Augmentation des cycles en différé
L’augmentation de ces cycles avec transfert différé nous a poussés à rechercher des critères de sélection de plus en plus précis dans le but d’améliorer les résultats obtenus avec des transferts de blastocystes congelés.
« Nous savons tous que chaque observation est associée à une exposition dans des conditions sous-optimales, en dehors de l’environnement contrôlé d’un incubateur, ce qui peut éventuellement affecter le succès du traitement. Par conséquent, la surveillance continue des blastocystes décongelés au moyen de systèmes time-lapse nous apporte des informations précieuses quant à leur potentiel d’implantation tandis qu’ils demeurent dans un environnement de culture stable et contrôlé.
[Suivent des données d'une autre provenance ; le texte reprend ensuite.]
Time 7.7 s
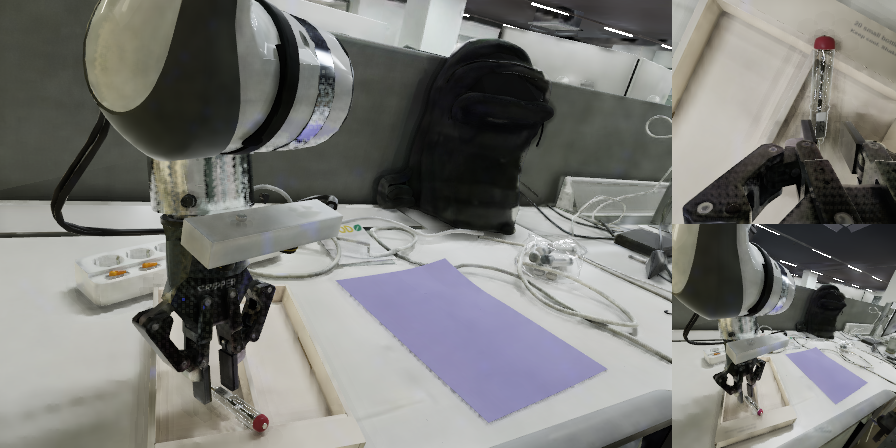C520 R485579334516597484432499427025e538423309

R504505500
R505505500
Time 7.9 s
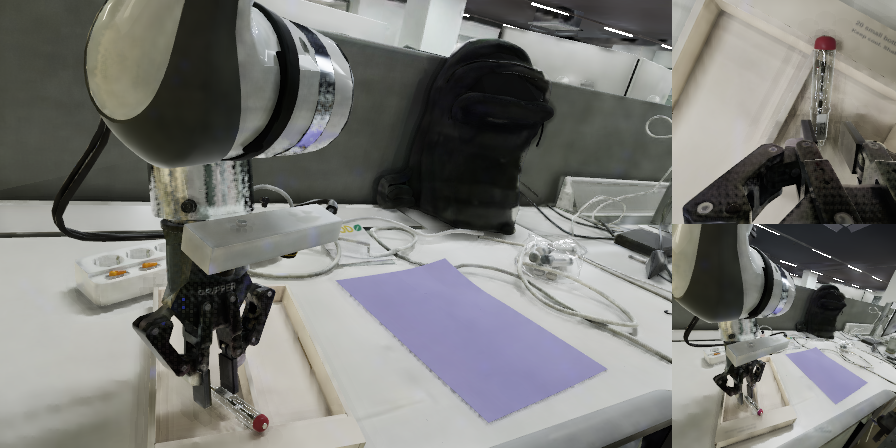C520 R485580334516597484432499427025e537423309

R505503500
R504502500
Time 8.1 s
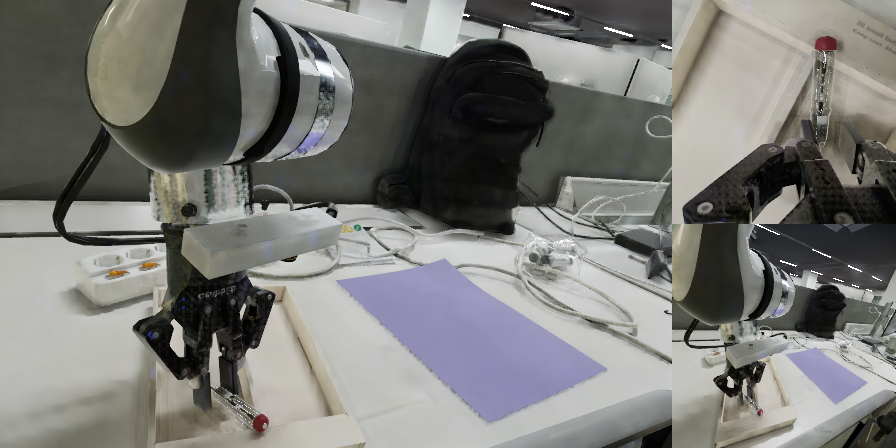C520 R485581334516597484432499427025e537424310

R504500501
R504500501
A ce stade, il est important de préciser que tous les blastocystes ont été congelés et décongelés selon la méthode Cryotop, et qu’ils ont été placés dans l’EmbryoScope immédiatement après leur décongélation et jusqu’à leur transfert. Par ailleurs, nos travaux se différencient aussi parce qu’ils fournissent des valeurs quantitatives objectives sur les variables impliquées dans la reprise de la division des blastocystes, contrairement à l’évaluation morphologique subjective utilisée, jusque-là, pour cette reprise de division des blastocystes », ajoute le Dr Meseguer.
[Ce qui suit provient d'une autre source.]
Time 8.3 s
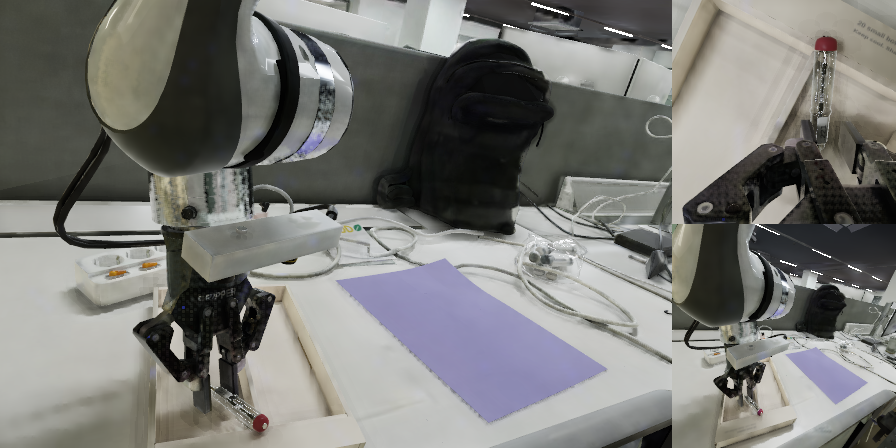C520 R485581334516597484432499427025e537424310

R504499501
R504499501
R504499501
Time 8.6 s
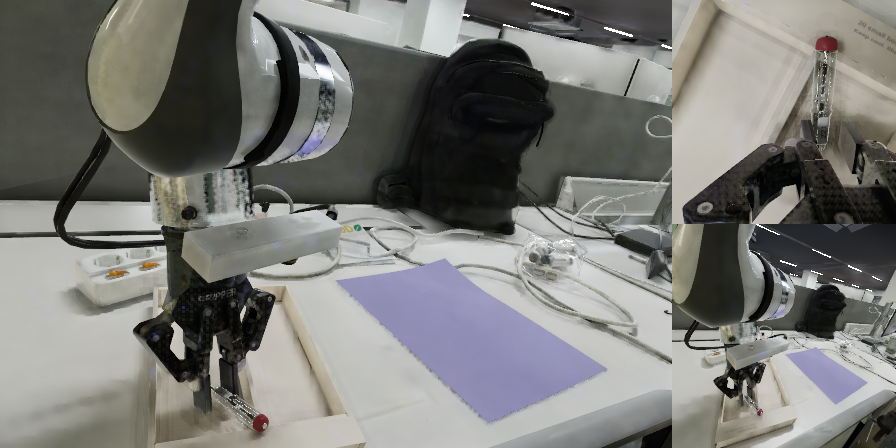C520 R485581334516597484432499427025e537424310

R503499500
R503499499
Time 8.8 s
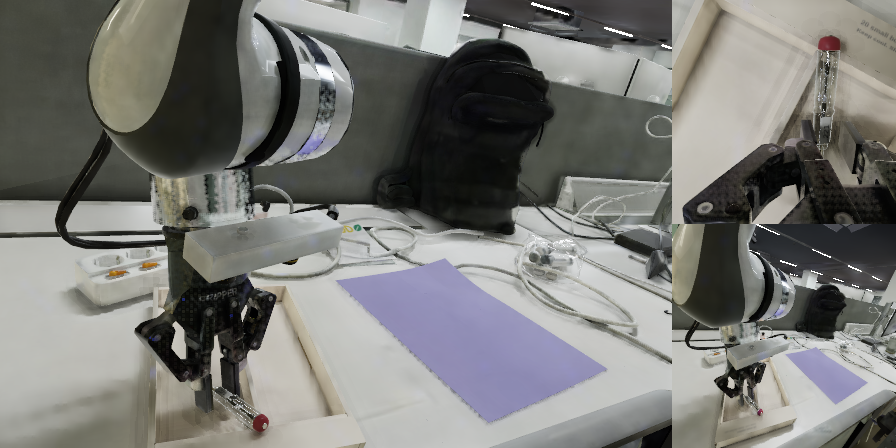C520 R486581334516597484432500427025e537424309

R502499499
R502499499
Nous pouvons ainsi en conclure que l’analyse de blastocystes congelés, puis décongelés, réalisée via l’intelligence artificielle, pourrait s’avérer utile pour prévoir leur potentiel d’implantation. Par conséquent, l’utilisation de modèles prédictifs dans les cycles impliquant des embryons congelés pourrait éviter les transferts présentant de faibles chances de réussite. Cependant, les corrélations observées et l’algorithme proposé doivent encore être validés dans le cadre d’un essai prospectif de manière à pouvoir évaluer leur efficacité.
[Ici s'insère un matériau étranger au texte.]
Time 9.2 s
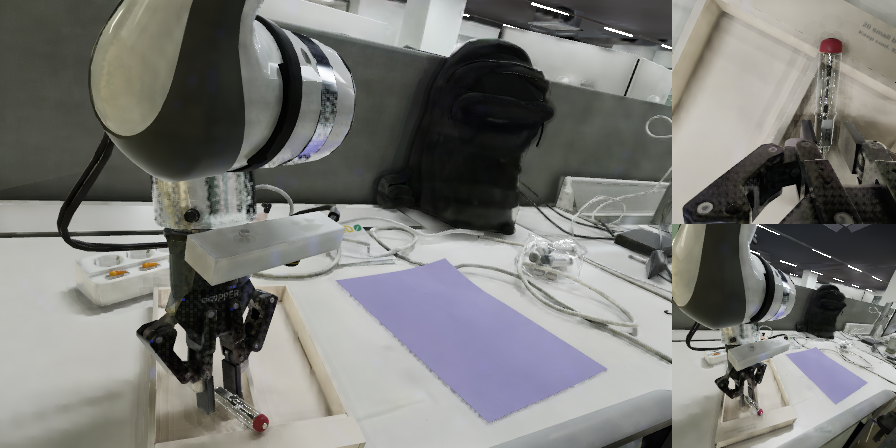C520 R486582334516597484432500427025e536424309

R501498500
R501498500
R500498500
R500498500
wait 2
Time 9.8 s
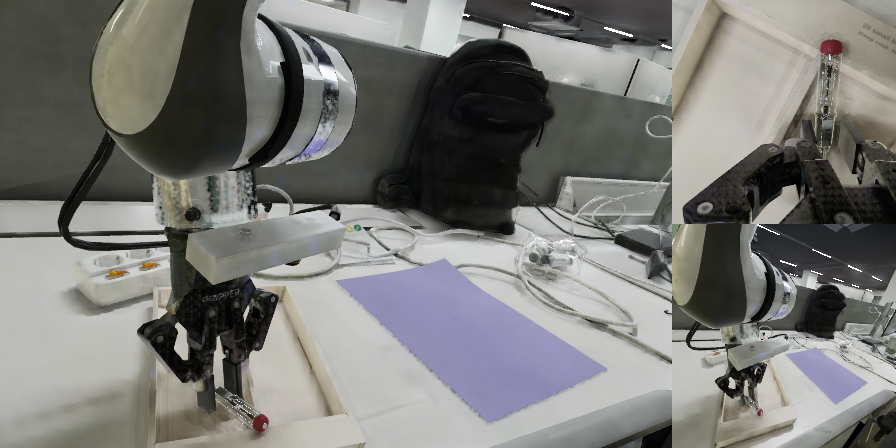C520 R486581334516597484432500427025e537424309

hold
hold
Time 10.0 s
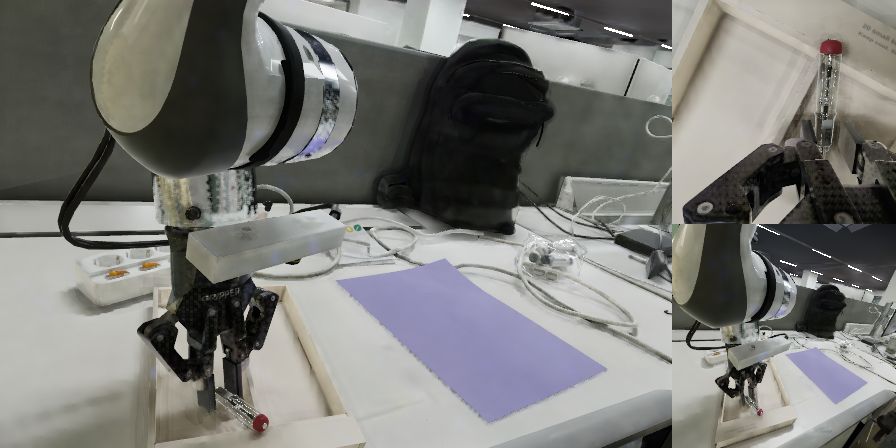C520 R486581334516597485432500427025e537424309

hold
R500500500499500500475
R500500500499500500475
À propos du 10e congrès international IVIRMA
IVI organise le 10e Congrès international IVIRMA sur la PMA, du 20 au 22 avril 2023. Ce congrès rassemble les plus grands chercheurs et spécialistes au monde dans ce domaine de la médecine. Les progrès obtenus dans le domaine de la PMA, les techniques les plus innovantes, mais aussi les résultats des dernières recherches, seront présentés au cours de cet événement. Par ailleurs, ce congrès est également l’occasion de rencontres et de partage des meilleures pratiques qui nous permettent d’améliorer jour après jour les résultats obtenus dans ce domaine. Ce congrès, dont la dixième édition sera organisée cette année à Malaga, rassemble tous les deux ans plus de 1 500 spécialistes issus de 57 pays.